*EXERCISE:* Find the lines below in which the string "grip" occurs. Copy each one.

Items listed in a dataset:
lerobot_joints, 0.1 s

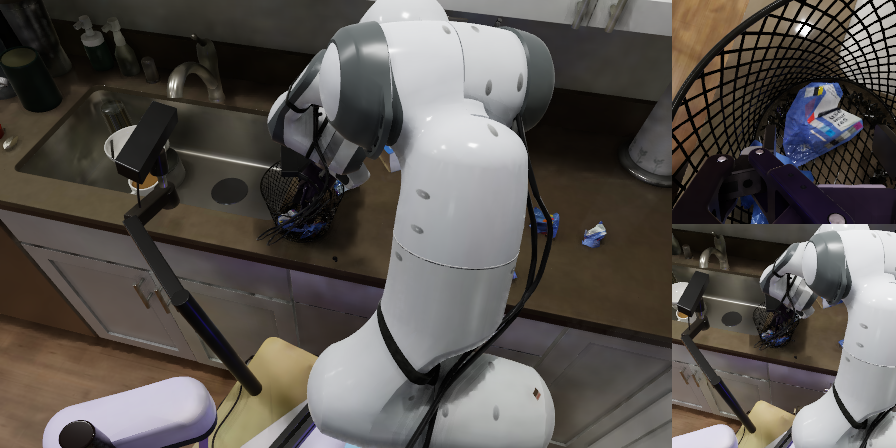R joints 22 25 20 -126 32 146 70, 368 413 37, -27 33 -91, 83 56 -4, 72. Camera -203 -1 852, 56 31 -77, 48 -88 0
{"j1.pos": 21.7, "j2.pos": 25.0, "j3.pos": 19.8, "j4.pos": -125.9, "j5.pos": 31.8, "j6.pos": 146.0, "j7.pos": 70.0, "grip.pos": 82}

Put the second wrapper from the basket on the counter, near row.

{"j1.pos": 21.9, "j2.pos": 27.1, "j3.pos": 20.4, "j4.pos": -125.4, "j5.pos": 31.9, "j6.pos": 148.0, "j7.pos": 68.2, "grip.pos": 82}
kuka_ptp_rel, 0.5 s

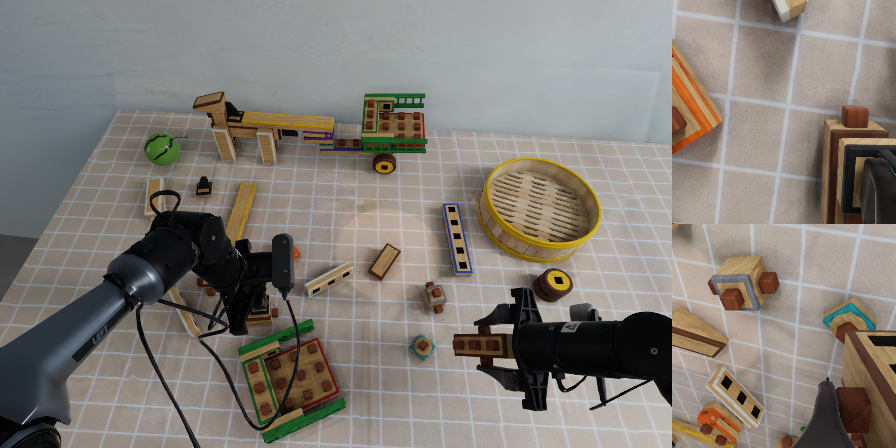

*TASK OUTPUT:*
{"j1.pos": 21.7, "j2.pos": 25.0, "j3.pos": 19.8, "j4.pos": -125.9, "j5.pos": 31.8, "j6.pos": 146.0, "j7.pos": 70.0, "grip.pos": 82}
{"j1.pos": 21.9, "j2.pos": 27.1, "j3.pos": 20.4, "j4.pos": -125.4, "j5.pos": 31.9, "j6.pos": 148.0, "j7.pos": 68.2, "grip.pos": 82}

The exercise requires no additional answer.